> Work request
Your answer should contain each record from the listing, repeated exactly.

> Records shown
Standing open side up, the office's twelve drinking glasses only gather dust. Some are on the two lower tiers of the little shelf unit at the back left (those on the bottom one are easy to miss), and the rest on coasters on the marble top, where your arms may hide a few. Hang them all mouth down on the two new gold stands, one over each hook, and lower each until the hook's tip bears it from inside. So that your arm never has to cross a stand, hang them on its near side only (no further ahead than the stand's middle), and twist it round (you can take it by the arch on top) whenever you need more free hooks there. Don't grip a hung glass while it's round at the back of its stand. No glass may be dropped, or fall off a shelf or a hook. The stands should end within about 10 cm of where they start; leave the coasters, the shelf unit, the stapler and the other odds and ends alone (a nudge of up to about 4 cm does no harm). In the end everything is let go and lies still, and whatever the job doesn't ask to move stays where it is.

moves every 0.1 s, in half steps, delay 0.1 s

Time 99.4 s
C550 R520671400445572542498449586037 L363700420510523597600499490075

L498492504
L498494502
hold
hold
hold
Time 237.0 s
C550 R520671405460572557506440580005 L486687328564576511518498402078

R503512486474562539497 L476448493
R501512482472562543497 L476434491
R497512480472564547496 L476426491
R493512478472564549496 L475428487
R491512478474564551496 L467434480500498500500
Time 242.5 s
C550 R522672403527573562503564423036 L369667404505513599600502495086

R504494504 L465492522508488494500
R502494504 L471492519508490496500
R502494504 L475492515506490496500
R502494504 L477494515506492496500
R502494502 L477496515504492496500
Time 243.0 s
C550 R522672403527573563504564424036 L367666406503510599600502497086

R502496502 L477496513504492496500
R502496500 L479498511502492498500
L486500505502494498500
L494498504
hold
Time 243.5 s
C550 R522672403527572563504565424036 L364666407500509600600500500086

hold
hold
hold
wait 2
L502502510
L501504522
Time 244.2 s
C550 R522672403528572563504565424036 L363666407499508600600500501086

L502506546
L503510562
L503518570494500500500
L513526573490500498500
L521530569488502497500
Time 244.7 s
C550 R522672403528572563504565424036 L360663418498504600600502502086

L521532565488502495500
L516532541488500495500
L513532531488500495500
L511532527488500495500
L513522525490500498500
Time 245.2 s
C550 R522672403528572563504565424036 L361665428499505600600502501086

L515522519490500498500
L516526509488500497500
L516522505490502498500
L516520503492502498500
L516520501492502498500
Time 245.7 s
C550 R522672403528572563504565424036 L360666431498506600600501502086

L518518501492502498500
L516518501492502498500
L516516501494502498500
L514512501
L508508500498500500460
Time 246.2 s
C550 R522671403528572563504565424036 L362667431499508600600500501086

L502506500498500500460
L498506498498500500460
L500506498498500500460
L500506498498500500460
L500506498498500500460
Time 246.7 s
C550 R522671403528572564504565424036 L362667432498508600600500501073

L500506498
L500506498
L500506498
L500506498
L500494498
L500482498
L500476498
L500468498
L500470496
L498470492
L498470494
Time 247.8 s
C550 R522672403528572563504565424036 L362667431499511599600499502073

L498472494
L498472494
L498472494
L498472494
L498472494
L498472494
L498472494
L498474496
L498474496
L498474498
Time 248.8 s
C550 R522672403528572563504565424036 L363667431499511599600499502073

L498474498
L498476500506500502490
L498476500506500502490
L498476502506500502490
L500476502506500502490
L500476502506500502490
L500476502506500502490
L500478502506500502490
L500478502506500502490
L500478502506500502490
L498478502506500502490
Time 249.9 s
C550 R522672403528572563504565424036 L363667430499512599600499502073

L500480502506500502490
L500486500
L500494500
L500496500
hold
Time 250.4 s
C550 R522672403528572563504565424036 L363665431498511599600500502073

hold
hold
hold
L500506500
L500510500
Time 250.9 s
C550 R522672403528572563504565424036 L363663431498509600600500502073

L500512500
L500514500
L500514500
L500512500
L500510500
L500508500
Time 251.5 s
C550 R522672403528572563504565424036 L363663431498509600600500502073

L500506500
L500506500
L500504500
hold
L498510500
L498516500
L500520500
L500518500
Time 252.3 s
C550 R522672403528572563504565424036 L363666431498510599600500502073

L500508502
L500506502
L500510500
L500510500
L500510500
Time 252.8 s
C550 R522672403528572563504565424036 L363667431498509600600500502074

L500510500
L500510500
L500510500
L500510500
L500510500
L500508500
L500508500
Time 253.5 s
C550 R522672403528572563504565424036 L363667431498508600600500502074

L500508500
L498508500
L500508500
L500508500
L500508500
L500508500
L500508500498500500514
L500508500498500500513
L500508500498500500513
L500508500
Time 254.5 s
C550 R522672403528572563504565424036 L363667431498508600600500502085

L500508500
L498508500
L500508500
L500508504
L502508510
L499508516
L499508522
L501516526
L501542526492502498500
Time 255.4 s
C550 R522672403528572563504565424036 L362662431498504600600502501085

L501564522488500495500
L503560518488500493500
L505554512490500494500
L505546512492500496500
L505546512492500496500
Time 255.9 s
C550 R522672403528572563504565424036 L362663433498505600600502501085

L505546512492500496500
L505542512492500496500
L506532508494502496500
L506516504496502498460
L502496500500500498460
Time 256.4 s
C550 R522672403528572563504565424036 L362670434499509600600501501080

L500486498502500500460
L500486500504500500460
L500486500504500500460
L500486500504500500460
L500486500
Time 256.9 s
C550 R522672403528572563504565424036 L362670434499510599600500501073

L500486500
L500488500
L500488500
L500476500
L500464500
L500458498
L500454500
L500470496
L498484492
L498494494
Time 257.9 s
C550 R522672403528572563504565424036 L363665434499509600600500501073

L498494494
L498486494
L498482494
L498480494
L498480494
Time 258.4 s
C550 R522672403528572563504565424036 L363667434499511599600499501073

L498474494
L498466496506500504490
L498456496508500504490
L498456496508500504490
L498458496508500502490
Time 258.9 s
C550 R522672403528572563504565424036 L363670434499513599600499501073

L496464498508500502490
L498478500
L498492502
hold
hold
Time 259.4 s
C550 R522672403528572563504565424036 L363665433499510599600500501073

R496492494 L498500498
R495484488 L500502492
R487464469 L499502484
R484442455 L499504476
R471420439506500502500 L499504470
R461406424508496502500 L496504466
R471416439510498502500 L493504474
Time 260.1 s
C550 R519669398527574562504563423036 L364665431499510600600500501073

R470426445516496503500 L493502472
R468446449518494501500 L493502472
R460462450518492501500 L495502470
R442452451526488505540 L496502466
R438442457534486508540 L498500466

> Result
Standing open side up, the office's twelve drinking glasses only gather dust. Some are on the two lower tiers of the little shelf unit at the back left (those on the bottom one are easy to miss), and the rest on coasters on the marble top, where your arms may hide a few. Hang them all mouth down on the two new gold stands, one over each hook, and lower each until the hook's tip bears it from inside. So that your arm never has to cross a stand, hang them on its near side only (no further ahead than the stand's middle), and twist it round (you can take it by the arch on top) whenever you need more free hooks there. Don't grip a hung glass while it's round at the back of its stand. No glass may be dropped, or fall off a shelf or a hook. The stands should end within about 10 cm of where they start; leave the coasters, the shelf unit, the stapler and the other odds and ends alone (a nudge of up to about 4 cm does no harm). In the end everything is let go and lies still, and whatever the job doesn't ask to move stays where it is.

moves every 0.1 s, in half steps, delay 0.1 s

Time 99.4 s
C550 R520671400445572542498449586037 L363700420510523597600499490075

L498492504
L498494502
hold
hold
hold
Time 237.0 s
C550 R520671405460572557506440580005 L486687328564576511518498402078

R503512486474562539497 L476448493
R501512482472562543497 L476434491
R497512480472564547496 L476426491
R493512478472564549496 L475428487
R491512478474564551496 L467434480500498500500
Time 242.5 s
C550 R522672403527573562503564423036 L369667404505513599600502495086

R504494504 L465492522508488494500
R502494504 L471492519508490496500
R502494504 L475492515506490496500
R502494504 L477494515506492496500
R502494502 L477496515504492496500
Time 243.0 s
C550 R522672403527573563504564424036 L367666406503510599600502497086

R502496502 L477496513504492496500
R502496500 L479498511502492498500
L486500505502494498500
L494498504
hold
Time 243.5 s
C550 R522672403527572563504565424036 L364666407500509600600500500086

hold
hold
hold
wait 2
L502502510
L501504522
Time 244.2 s
C550 R522672403528572563504565424036 L363666407499508600600500501086

L502506546
L503510562
L503518570494500500500
L513526573490500498500
L521530569488502497500
Time 244.7 s
C550 R522672403528572563504565424036 L360663418498504600600502502086

L521532565488502495500
L516532541488500495500
L513532531488500495500
L511532527488500495500
L513522525490500498500
Time 245.2 s
C550 R522672403528572563504565424036 L361665428499505600600502501086

L515522519490500498500
L516526509488500497500
L516522505490502498500
L516520503492502498500
L516520501492502498500
Time 245.7 s
C550 R522672403528572563504565424036 L360666431498506600600501502086

L518518501492502498500
L516518501492502498500
L516516501494502498500
L514512501
L508508500498500500460
Time 246.2 s
C550 R522671403528572563504565424036 L362667431499508600600500501086

L502506500498500500460
L498506498498500500460
L500506498498500500460
L500506498498500500460
L500506498498500500460
Time 246.7 s
C550 R522671403528572564504565424036 L362667432498508600600500501073

L500506498
L500506498
L500506498
L500506498
L500494498
L500482498
L500476498
L500468498
L500470496
L498470492
L498470494
Time 247.8 s
C550 R522672403528572563504565424036 L362667431499511599600499502073

L498472494
L498472494
L498472494
L498472494
L498472494
L498472494
L498472494
L498474496
L498474496
L498474498
Time 248.8 s
C550 R522672403528572563504565424036 L363667431499511599600499502073

L498474498
L498476500506500502490
L498476500506500502490
L498476502506500502490
L500476502506500502490
L500476502506500502490
L500476502506500502490
L500478502506500502490
L500478502506500502490
L500478502506500502490
L498478502506500502490
Time 249.9 s
C550 R522672403528572563504565424036 L363667430499512599600499502073

L500480502506500502490
L500486500
L500494500
L500496500
hold
Time 250.4 s
C550 R522672403528572563504565424036 L363665431498511599600500502073

hold
hold
hold
L500506500
L500510500
Time 250.9 s
C550 R522672403528572563504565424036 L363663431498509600600500502073

L500512500
L500514500
L500514500
L500512500
L500510500
L500508500
Time 251.5 s
C550 R522672403528572563504565424036 L363663431498509600600500502073

L500506500
L500506500
L500504500
hold
L498510500
L498516500
L500520500
L500518500
Time 252.3 s
C550 R522672403528572563504565424036 L363666431498510599600500502073

L500508502
L500506502
L500510500
L500510500
L500510500
Time 252.8 s
C550 R522672403528572563504565424036 L363667431498509600600500502074

L500510500
L500510500
L500510500
L500510500
L500510500
L500508500
L500508500
Time 253.5 s
C550 R522672403528572563504565424036 L363667431498508600600500502074

L500508500
L498508500
L500508500
L500508500
L500508500
L500508500
L500508500498500500514
L500508500498500500513
L500508500498500500513
L500508500
Time 254.5 s
C550 R522672403528572563504565424036 L363667431498508600600500502085

L500508500
L498508500
L500508500
L500508504
L502508510
L499508516
L499508522
L501516526
L501542526492502498500
Time 255.4 s
C550 R522672403528572563504565424036 L362662431498504600600502501085

L501564522488500495500
L503560518488500493500
L505554512490500494500
L505546512492500496500
L505546512492500496500
Time 255.9 s
C550 R522672403528572563504565424036 L362663433498505600600502501085

L505546512492500496500
L505542512492500496500
L506532508494502496500
L506516504496502498460
L502496500500500498460
Time 256.4 s
C550 R522672403528572563504565424036 L362670434499509600600501501080

L500486498502500500460
L500486500504500500460
L500486500504500500460
L500486500504500500460
L500486500
Time 256.9 s
C550 R522672403528572563504565424036 L362670434499510599600500501073

L500486500
L500488500
L500488500
L500476500
L500464500
L500458498
L500454500
L500470496
L498484492
L498494494
Time 257.9 s
C550 R522672403528572563504565424036 L363665434499509600600500501073

L498494494
L498486494
L498482494
L498480494
L498480494
Time 258.4 s
C550 R522672403528572563504565424036 L363667434499511599600499501073

L498474494
L498466496506500504490
L498456496508500504490
L498456496508500504490
L498458496508500502490
Time 258.9 s
C550 R522672403528572563504565424036 L363670434499513599600499501073

L496464498508500502490
L498478500
L498492502
hold
hold
Time 259.4 s
C550 R522672403528572563504565424036 L363665433499510599600500501073

R496492494 L498500498
R495484488 L500502492
R487464469 L499502484
R484442455 L499504476
R471420439506500502500 L499504470
R461406424508496502500 L496504466
R471416439510498502500 L493504474
Time 260.1 s
C550 R519669398527574562504563423036 L364665431499510600600500501073

R470426445516496503500 L493502472
R468446449518494501500 L493502472
R460462450518492501500 L495502470
R442452451526488505540 L496502466
R438442457534486508540 L498500466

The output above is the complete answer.